Most people who live in the area are aged between 30 and 59. This tends to be couples who are likely to have children, due to there being a great number of people aged up to 14 years in the area and few single parents. In 1995 it was recorded that there were 0 single parents and 32 children aged 0–14.

== Occupations ==
The 1881 census lists occupations of males and females in the division and its registration counties. It names the main occupation in Blawith and Subberthwaite as agriculture, with 26 males working in this sector and 1 female. Most worked as agricultural labourers, farm servants or cottagers, with 14 of the 26 males working in this area and 1 female. 22 females living in the area were domestic indoor servants.

== Housing ==
- Blawith housing – 39
- Subberthwaite housing – 29

The total number of houses in Blawith increased from 32 in 1901 to 39 in 1961. 2011 census data lists 92 households in Blawith and Subberthwaite that are families and 76 households that were not child dependent.
"The average house price in Blawith and Subberthwaite is below the UK average. There is a high percentage of the houses being priced between £100,000 and £250,000 in March 2013. Most expensive being detached houses which tend to be around £300,000."

A parkland landscape has developed around Coniston Water which is associated with larger estates and houses.

==Tourism==
Blawith is a quiet area, but it does have holiday parks and cottages such as Crake Valley Holiday Park for people who are visiting the area. It is central to many attractions, being within five miles of Coniston Water, Grizedale Forest Park, the Aquarium of the Lakes at Lakeside, and Ulverston with its Laurel and Hardy Museum. Go Ape ropes course, four miles away, is a day trip for tourists visiting Blawith and Subberthwaite, and Bigland Hall Equestrian is five miles away. Local pubs in the vicinity include The Red Lion, suitable for families.

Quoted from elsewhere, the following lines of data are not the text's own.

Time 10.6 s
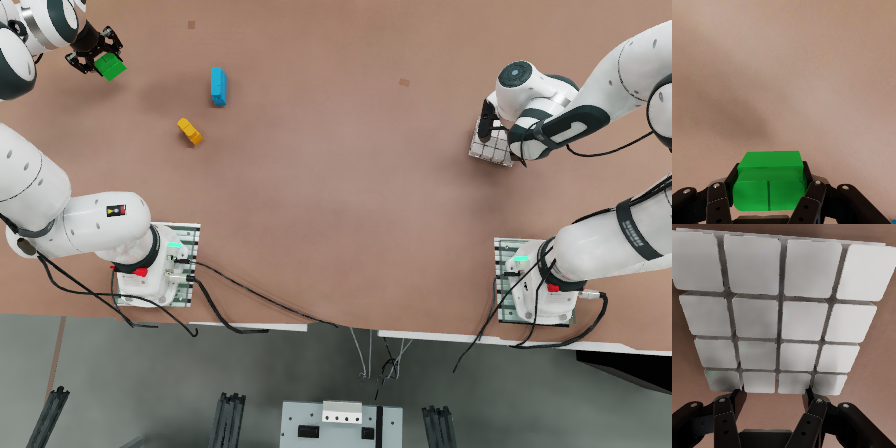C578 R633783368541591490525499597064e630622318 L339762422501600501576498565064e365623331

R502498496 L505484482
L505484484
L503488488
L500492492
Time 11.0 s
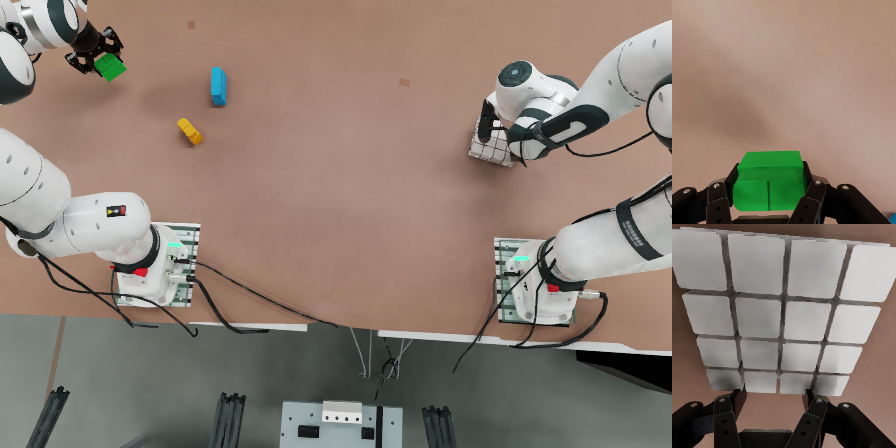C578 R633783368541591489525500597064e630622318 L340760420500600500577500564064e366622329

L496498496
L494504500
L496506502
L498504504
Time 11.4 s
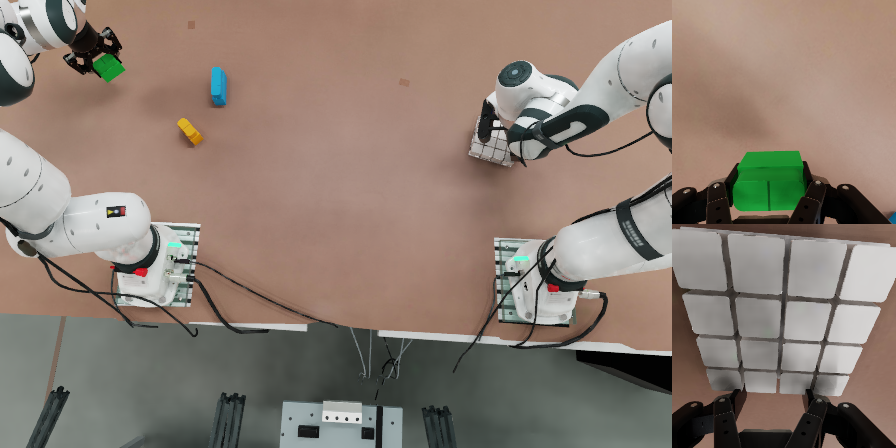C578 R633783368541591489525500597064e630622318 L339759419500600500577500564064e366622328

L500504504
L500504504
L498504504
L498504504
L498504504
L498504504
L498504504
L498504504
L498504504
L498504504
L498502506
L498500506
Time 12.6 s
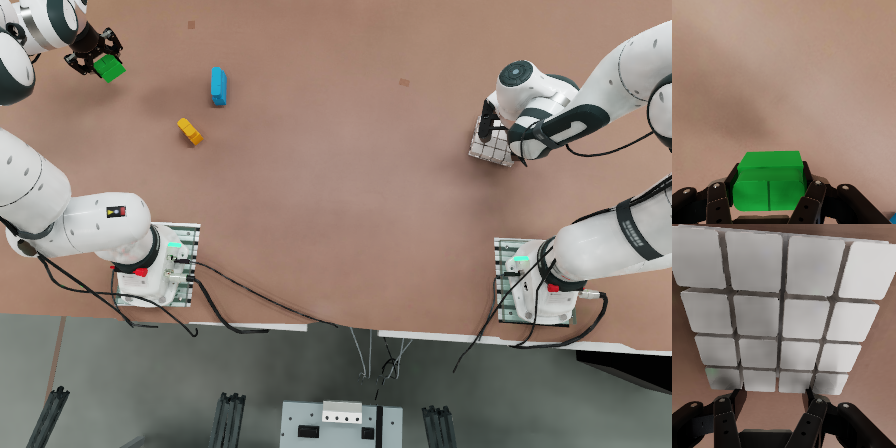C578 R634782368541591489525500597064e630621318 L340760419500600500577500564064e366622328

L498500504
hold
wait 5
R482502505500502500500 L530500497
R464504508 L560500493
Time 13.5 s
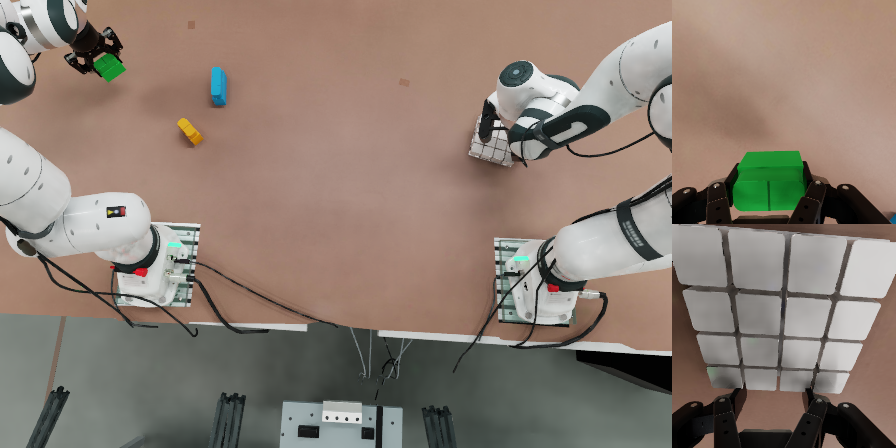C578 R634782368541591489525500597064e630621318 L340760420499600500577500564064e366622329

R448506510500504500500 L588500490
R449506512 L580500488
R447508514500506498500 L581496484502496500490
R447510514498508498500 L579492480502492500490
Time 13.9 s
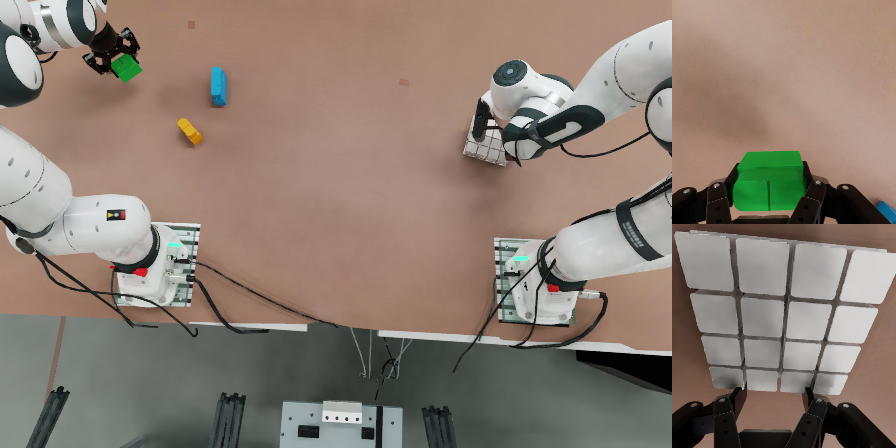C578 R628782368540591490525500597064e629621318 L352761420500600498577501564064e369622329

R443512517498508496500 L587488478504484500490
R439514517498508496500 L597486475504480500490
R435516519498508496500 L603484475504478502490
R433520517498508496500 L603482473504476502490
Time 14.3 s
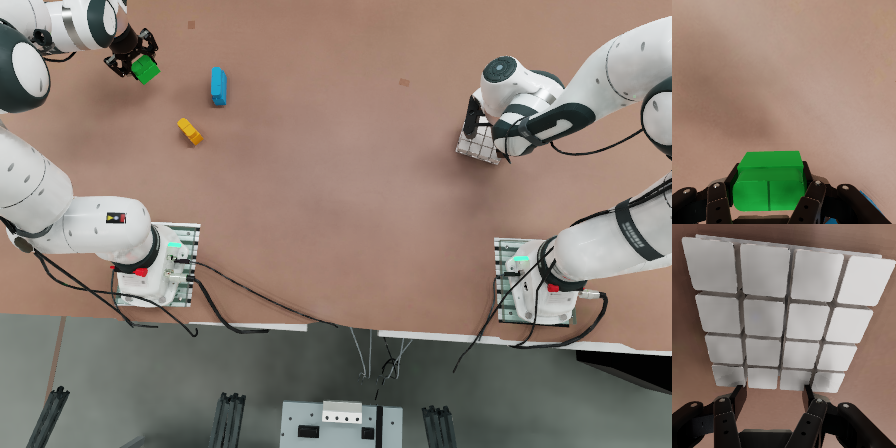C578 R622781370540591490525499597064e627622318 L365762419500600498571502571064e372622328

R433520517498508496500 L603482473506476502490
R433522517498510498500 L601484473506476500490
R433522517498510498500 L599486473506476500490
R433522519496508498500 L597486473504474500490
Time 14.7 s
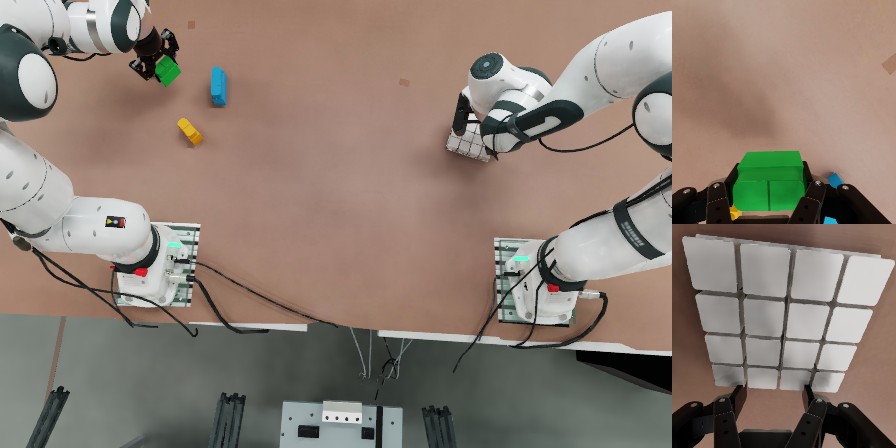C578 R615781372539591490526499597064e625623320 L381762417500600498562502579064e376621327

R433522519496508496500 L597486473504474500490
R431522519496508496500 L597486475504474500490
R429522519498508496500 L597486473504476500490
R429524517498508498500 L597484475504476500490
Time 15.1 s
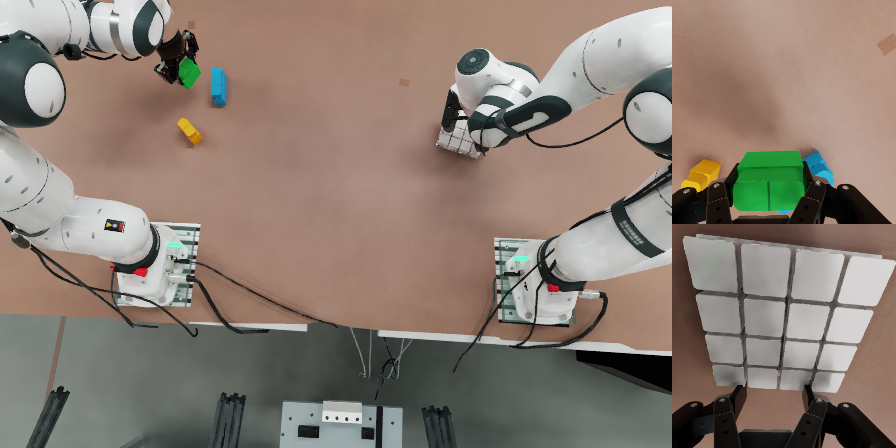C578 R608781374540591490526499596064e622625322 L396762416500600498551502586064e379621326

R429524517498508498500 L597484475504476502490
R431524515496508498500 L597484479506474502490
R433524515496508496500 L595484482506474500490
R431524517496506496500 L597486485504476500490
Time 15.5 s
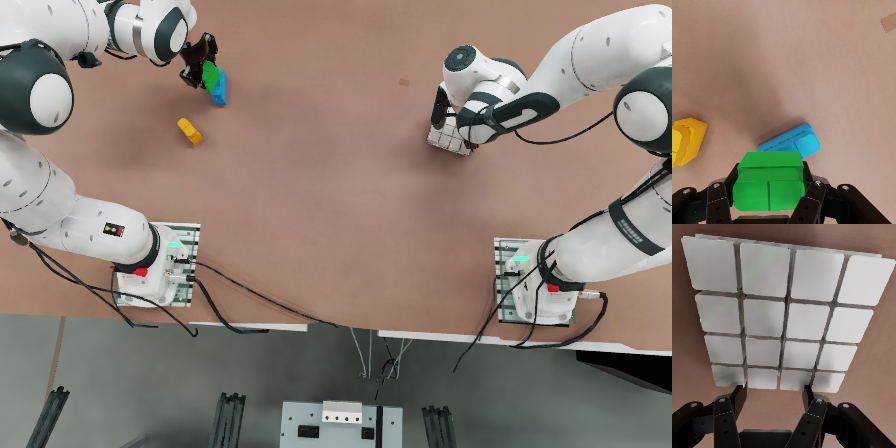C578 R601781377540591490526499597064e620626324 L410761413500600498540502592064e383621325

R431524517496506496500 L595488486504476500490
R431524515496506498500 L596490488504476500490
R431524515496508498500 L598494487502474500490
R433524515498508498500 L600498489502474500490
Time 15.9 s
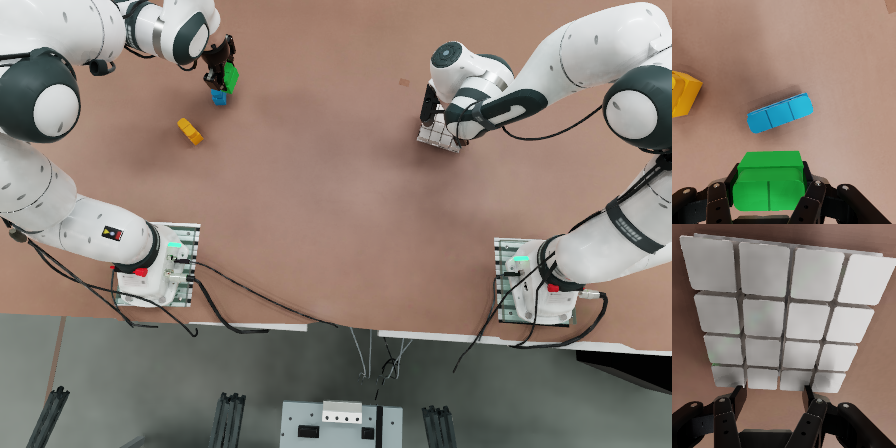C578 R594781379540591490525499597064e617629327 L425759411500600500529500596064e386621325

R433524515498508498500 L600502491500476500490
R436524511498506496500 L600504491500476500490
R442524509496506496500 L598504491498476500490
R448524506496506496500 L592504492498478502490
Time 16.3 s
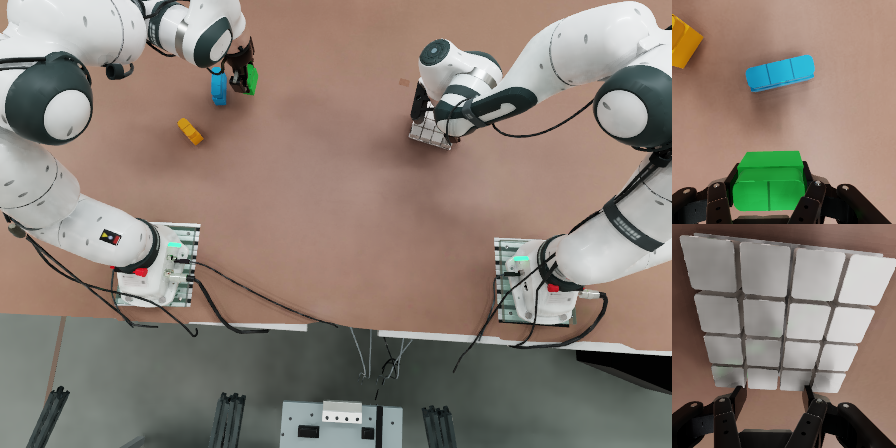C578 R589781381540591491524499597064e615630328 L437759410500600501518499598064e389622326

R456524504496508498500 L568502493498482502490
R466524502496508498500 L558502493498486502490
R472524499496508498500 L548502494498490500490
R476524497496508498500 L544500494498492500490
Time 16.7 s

== Education and transport ==
The nearest school to Blawith is Penny Bridge CofE School Greenodd, Ulverston, 4 miles away. This is a mixed gender primary school aged from 4 to 11.
The school only has 90 pupils enrolled. It is known as a good school due to it scoring '1' on the Ofsted report. The majority of people living in Blawith and Subberthwaite have a high level of education. According to the neighbourhood statistics, in 2011, 115 people achieved Level 4 qualifications and above.

Children living in Blawith and Subberthwaite have to rely on parents or public transport to get to school due to its location. The 'X12' bus goes through Blawith to Ulverston, where the school is located. The timetable includes school days only, enabling children to get to school due to there not being schools in walking distance in the parish of Blawith and Subberthwaite.